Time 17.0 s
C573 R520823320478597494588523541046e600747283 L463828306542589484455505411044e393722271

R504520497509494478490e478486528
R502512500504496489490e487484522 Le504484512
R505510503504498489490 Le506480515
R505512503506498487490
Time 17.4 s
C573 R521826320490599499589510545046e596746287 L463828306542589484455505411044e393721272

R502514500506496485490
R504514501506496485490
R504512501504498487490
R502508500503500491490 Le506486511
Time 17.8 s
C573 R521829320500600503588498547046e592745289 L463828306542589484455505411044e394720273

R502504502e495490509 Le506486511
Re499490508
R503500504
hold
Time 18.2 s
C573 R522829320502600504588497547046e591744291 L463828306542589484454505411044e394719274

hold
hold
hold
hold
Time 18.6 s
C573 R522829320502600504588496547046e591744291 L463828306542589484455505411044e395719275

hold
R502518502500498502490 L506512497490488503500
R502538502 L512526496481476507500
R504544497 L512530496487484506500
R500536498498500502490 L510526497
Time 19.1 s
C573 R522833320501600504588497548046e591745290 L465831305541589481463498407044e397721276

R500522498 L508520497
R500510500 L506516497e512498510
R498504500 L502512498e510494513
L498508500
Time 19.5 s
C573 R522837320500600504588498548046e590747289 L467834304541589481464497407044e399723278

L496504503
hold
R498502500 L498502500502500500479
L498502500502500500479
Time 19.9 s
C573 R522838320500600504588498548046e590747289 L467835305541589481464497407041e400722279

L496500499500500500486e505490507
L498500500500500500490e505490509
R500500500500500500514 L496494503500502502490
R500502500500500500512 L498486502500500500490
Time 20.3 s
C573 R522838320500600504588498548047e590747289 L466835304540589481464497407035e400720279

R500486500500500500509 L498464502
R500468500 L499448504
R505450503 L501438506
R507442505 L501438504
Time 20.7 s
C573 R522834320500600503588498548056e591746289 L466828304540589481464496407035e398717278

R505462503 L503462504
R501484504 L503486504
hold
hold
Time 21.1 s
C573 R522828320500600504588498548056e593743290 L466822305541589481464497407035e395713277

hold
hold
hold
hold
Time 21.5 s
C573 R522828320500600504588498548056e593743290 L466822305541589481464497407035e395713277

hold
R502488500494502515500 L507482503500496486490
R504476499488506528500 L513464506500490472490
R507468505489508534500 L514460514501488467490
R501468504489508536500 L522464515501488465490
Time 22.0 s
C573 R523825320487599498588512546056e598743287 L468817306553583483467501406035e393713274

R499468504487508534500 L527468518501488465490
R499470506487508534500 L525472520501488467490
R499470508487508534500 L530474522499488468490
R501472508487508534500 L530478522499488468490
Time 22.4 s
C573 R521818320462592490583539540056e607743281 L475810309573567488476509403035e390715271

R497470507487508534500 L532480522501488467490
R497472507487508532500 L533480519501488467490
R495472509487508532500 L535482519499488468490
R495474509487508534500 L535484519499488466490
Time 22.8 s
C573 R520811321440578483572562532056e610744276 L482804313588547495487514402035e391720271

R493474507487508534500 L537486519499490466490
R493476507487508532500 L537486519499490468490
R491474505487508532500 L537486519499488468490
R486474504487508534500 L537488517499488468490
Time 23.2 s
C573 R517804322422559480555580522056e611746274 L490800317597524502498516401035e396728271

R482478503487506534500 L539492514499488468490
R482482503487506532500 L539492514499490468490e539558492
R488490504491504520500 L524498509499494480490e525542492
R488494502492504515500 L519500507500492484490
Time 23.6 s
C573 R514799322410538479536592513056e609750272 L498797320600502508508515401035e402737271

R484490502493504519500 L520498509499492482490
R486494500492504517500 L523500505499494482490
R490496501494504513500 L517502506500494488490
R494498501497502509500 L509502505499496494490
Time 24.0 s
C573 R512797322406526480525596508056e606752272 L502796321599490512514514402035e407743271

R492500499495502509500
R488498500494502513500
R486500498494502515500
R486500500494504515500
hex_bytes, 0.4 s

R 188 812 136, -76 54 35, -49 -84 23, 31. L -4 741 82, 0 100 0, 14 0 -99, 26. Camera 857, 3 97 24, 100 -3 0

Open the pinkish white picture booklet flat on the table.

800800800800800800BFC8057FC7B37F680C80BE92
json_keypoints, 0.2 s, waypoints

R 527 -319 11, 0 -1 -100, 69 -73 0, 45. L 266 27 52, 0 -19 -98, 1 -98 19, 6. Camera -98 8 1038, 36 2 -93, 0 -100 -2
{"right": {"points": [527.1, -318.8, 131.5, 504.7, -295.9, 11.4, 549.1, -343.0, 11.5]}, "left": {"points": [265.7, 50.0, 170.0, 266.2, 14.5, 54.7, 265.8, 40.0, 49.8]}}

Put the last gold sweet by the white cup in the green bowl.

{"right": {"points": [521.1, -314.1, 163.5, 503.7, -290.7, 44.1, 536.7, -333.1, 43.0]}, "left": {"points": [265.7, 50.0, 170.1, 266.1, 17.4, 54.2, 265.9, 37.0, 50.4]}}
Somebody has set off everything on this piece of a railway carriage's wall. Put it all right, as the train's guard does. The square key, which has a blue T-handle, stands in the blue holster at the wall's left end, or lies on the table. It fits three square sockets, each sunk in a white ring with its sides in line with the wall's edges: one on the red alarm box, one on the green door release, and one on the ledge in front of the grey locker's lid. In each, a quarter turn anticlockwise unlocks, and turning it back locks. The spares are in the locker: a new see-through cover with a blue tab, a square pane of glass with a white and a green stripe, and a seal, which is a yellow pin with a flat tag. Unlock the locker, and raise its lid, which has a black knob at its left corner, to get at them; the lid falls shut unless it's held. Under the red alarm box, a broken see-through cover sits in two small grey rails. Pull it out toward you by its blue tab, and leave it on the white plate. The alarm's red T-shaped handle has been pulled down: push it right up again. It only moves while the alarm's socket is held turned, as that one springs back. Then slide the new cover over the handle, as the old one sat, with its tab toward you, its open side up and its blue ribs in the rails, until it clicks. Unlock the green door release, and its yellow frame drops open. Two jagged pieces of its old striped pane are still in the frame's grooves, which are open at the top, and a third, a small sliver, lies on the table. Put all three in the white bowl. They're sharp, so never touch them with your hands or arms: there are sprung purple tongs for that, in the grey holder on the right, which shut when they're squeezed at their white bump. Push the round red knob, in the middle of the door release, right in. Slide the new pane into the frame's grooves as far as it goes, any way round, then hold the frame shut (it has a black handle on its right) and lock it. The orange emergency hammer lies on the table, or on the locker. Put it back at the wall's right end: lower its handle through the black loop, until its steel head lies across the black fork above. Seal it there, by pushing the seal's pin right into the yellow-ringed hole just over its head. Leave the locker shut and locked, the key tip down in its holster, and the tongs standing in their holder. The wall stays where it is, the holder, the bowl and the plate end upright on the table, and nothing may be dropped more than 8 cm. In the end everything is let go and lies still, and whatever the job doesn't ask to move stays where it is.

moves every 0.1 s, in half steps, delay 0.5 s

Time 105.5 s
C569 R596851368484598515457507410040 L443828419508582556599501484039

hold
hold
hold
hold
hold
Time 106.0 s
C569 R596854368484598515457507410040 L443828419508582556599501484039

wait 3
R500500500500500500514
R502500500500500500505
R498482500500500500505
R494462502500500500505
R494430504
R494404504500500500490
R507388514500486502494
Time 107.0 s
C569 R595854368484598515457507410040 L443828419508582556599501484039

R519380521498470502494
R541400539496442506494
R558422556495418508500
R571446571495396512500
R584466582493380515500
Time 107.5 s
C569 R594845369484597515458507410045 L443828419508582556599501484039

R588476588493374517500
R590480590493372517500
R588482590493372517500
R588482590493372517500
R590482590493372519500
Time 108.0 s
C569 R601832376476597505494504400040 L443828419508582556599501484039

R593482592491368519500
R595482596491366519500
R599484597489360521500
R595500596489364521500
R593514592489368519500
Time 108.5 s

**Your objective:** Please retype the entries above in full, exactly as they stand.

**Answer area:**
Time 17.0 s
C573 R520823320478597494588523541046e600747283 L463828306542589484455505411044e393722271

R504520497509494478490e478486528
R502512500504496489490e487484522 Le504484512
R505510503504498489490 Le506480515
R505512503506498487490
Time 17.4 s
C573 R521826320490599499589510545046e596746287 L463828306542589484455505411044e393721272

R502514500506496485490
R504514501506496485490
R504512501504498487490
R502508500503500491490 Le506486511
Time 17.8 s
C573 R521829320500600503588498547046e592745289 L463828306542589484455505411044e394720273

R502504502e495490509 Le506486511
Re499490508
R503500504
hold
Time 18.2 s
C573 R522829320502600504588497547046e591744291 L463828306542589484454505411044e394719274

hold
hold
hold
hold
Time 18.6 s
C573 R522829320502600504588496547046e591744291 L463828306542589484455505411044e395719275

hold
R502518502500498502490 L506512497490488503500
R502538502 L512526496481476507500
R504544497 L512530496487484506500
R500536498498500502490 L510526497
Time 19.1 s
C573 R522833320501600504588497548046e591745290 L465831305541589481463498407044e397721276

R500522498 L508520497
R500510500 L506516497e512498510
R498504500 L502512498e510494513
L498508500
Time 19.5 s
C573 R522837320500600504588498548046e590747289 L467834304541589481464497407044e399723278

L496504503
hold
R498502500 L498502500502500500479
L498502500502500500479
Time 19.9 s
C573 R522838320500600504588498548046e590747289 L467835305541589481464497407041e400722279

L496500499500500500486e505490507
L498500500500500500490e505490509
R500500500500500500514 L496494503500502502490
R500502500500500500512 L498486502500500500490
Time 20.3 s
C573 R522838320500600504588498548047e590747289 L466835304540589481464497407035e400720279

R500486500500500500509 L498464502
R500468500 L499448504
R505450503 L501438506
R507442505 L501438504
Time 20.7 s
C573 R522834320500600503588498548056e591746289 L466828304540589481464496407035e398717278

R505462503 L503462504
R501484504 L503486504
hold
hold
Time 21.1 s
C573 R522828320500600504588498548056e593743290 L466822305541589481464497407035e395713277

hold
hold
hold
hold
Time 21.5 s
C573 R522828320500600504588498548056e593743290 L466822305541589481464497407035e395713277

hold
R502488500494502515500 L507482503500496486490
R504476499488506528500 L513464506500490472490
R507468505489508534500 L514460514501488467490
R501468504489508536500 L522464515501488465490
Time 22.0 s
C573 R523825320487599498588512546056e598743287 L468817306553583483467501406035e393713274

R499468504487508534500 L527468518501488465490
R499470506487508534500 L525472520501488467490
R499470508487508534500 L530474522499488468490
R501472508487508534500 L530478522499488468490
Time 22.4 s
C573 R521818320462592490583539540056e607743281 L475810309573567488476509403035e390715271

R497470507487508534500 L532480522501488467490
R497472507487508532500 L533480519501488467490
R495472509487508532500 L535482519499488468490
R495474509487508534500 L535484519499488466490
Time 22.8 s
C573 R520811321440578483572562532056e610744276 L482804313588547495487514402035e391720271

R493474507487508534500 L537486519499490466490
R493476507487508532500 L537486519499490468490
R491474505487508532500 L537486519499488468490
R486474504487508534500 L537488517499488468490
Time 23.2 s
C573 R517804322422559480555580522056e611746274 L490800317597524502498516401035e396728271

R482478503487506534500 L539492514499488468490
R482482503487506532500 L539492514499490468490e539558492
R488490504491504520500 L524498509499494480490e525542492
R488494502492504515500 L519500507500492484490
Time 23.6 s
C573 R514799322410538479536592513056e609750272 L498797320600502508508515401035e402737271

R484490502493504519500 L520498509499492482490
R486494500492504517500 L523500505499494482490
R490496501494504513500 L517502506500494488490
R494498501497502509500 L509502505499496494490
Time 24.0 s
C573 R512797322406526480525596508056e606752272 L502796321599490512514514402035e407743271

R492500499495502509500
R488498500494502513500
R486500498494502515500
R486500500494504515500
hex_bytes, 0.4 s

R 188 812 136, -76 54 35, -49 -84 23, 31. L -4 741 82, 0 100 0, 14 0 -99, 26. Camera 857, 3 97 24, 100 -3 0

Open the pinkish white picture booklet flat on the table.

800800800800800800BFC8057FC7B37F680C80BE92
json_keypoints, 0.2 s, waypoints

R 527 -319 11, 0 -1 -100, 69 -73 0, 45. L 266 27 52, 0 -19 -98, 1 -98 19, 6. Camera -98 8 1038, 36 2 -93, 0 -100 -2
{"right": {"points": [527.1, -318.8, 131.5, 504.7, -295.9, 11.4, 549.1, -343.0, 11.5]}, "left": {"points": [265.7, 50.0, 170.0, 266.2, 14.5, 54.7, 265.8, 40.0, 49.8]}}

Put the last gold sweet by the white cup in the green bowl.

{"right": {"points": [521.1, -314.1, 163.5, 503.7, -290.7, 44.1, 536.7, -333.1, 43.0]}, "left": {"points": [265.7, 50.0, 170.1, 266.1, 17.4, 54.2, 265.9, 37.0, 50.4]}}
Somebody has set off everything on this piece of a railway carriage's wall. Put it all right, as the train's guard does. The square key, which has a blue T-handle, stands in the blue holster at the wall's left end, or lies on the table. It fits three square sockets, each sunk in a white ring with its sides in line with the wall's edges: one on the red alarm box, one on the green door release, and one on the ledge in front of the grey locker's lid. In each, a quarter turn anticlockwise unlocks, and turning it back locks. The spares are in the locker: a new see-through cover with a blue tab, a square pane of glass with a white and a green stripe, and a seal, which is a yellow pin with a flat tag. Unlock the locker, and raise its lid, which has a black knob at its left corner, to get at them; the lid falls shut unless it's held. Under the red alarm box, a broken see-through cover sits in two small grey rails. Pull it out toward you by its blue tab, and leave it on the white plate. The alarm's red T-shaped handle has been pulled down: push it right up again. It only moves while the alarm's socket is held turned, as that one springs back. Then slide the new cover over the handle, as the old one sat, with its tab toward you, its open side up and its blue ribs in the rails, until it clicks. Unlock the green door release, and its yellow frame drops open. Two jagged pieces of its old striped pane are still in the frame's grooves, which are open at the top, and a third, a small sliver, lies on the table. Put all three in the white bowl. They're sharp, so never touch them with your hands or arms: there are sprung purple tongs for that, in the grey holder on the right, which shut when they're squeezed at their white bump. Push the round red knob, in the middle of the door release, right in. Slide the new pane into the frame's grooves as far as it goes, any way round, then hold the frame shut (it has a black handle on its right) and lock it. The orange emergency hammer lies on the table, or on the locker. Put it back at the wall's right end: lower its handle through the black loop, until its steel head lies across the black fork above. Seal it there, by pushing the seal's pin right into the yellow-ringed hole just over its head. Leave the locker shut and locked, the key tip down in its holster, and the tongs standing in their holder. The wall stays where it is, the holder, the bowl and the plate end upright on the table, and nothing may be dropped more than 8 cm. In the end everything is let go and lies still, and whatever the job doesn't ask to move stays where it is.

moves every 0.1 s, in half steps, delay 0.5 s

Time 105.5 s
C569 R596851368484598515457507410040 L443828419508582556599501484039

hold
hold
hold
hold
hold
Time 106.0 s
C569 R596854368484598515457507410040 L443828419508582556599501484039

wait 3
R500500500500500500514
R502500500500500500505
R498482500500500500505
R494462502500500500505
R494430504
R494404504500500500490
R507388514500486502494
Time 107.0 s
C569 R595854368484598515457507410040 L443828419508582556599501484039

R519380521498470502494
R541400539496442506494
R558422556495418508500
R571446571495396512500
R584466582493380515500
Time 107.5 s
C569 R594845369484597515458507410045 L443828419508582556599501484039

R588476588493374517500
R590480590493372517500
R588482590493372517500
R588482590493372517500
R590482590493372519500
Time 108.0 s
C569 R601832376476597505494504400040 L443828419508582556599501484039

R593482592491368519500
R595482596491366519500
R599484597489360521500
R595500596489364521500
R593514592489368519500
Time 108.5 s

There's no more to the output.